Quickly, it’s my 18th wedding anniversary. We had our special dinner last Friday night, but this weekend left me wiped out. Saturday I was up early to take my oldest to his final indoor percussion competition, which went on all day, 7:30 a.m. until well after 10 p.m.. His school won first place, statewide, in class A, with the best overall score of any group in the whole competition. Woot-woot!

Saturday between trips to the competition host school, which my wife and I tag-teamed, I had to go to our church and do the worship practice for Sunday morning—I do lighting. We also had a special worship service Sunday night which required some re-rigging of lights. I also was asked to give my personal testimony Sunday morning.
I got up at 5:30 a.m. both days this weekend. I went all day long (I did take a little nap Saturday afternoon) both days. I am wiped.
Oh, and today is my 18th wedding anniversary. Did I mention that? Yeah.

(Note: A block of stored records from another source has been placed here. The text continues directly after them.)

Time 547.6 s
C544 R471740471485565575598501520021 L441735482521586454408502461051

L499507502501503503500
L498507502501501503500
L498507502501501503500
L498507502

So, it’s also 70 days into the Trump administration. For people keyed in on political news, every day is like my weekend. Nationally, people in the media are wiped. People in politics can’t keep up with the news cycle. One day it’s Trump uber alles, the next, it’s craptacular, when Rep. Elise Stefanik got pulled from the administration to keep a narrow majority in the GOP-led House, because Republicans don’t think they can hold even a single safe seat right now.

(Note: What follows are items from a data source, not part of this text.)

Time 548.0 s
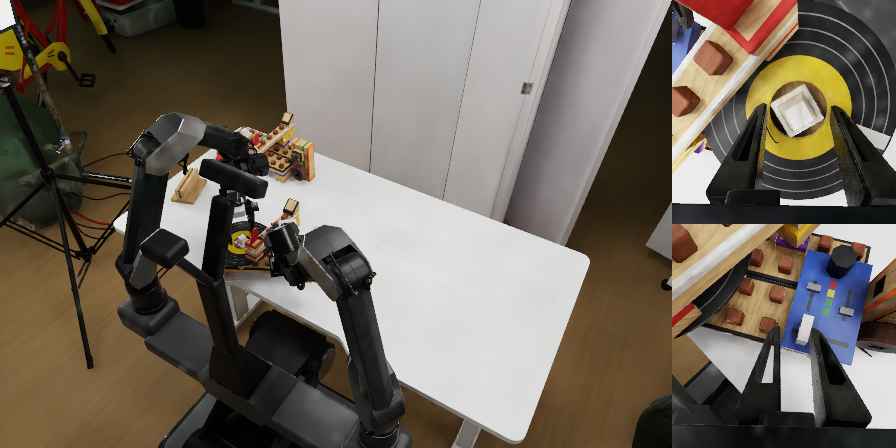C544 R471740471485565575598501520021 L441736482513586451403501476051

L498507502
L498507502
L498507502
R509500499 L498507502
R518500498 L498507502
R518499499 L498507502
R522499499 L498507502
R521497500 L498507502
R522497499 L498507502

I’ve been examining my life. That might seem like a depressing waste of time (Me: “How did we get here?” Me answering: “re-evaluate my life choices.”) but it’s not. It’s a refining of purpose, and a distilling of things that bring joy. If you boil off the other stuff, and condense what remains, you get the joy. Giving my testimony, thinking about God’s goodness, and the life I have, is a good distilling process.
Thinking about how our nation, our culture, got where we are, outside the context of the last 70 days, is a much bigger re-examining. I’m working on it.
I’ve spent the morning praying for the incarcerated and those engaged in prison ministry (I support Kairos Prison Ministry, which does much in this area). I also had a wide-ranging conversation with Grok, xAI’s AI. (Did you know that xAI bought X, according to Elon Musk?) We talked about cultural trends and economic opportunities across generations. The Greatest Generation then the Boomers, then the Gen-X. Millennials and their kids and the way jobs, values, and economic assumptions work. In other words, I got nerdy about “how did we get here?”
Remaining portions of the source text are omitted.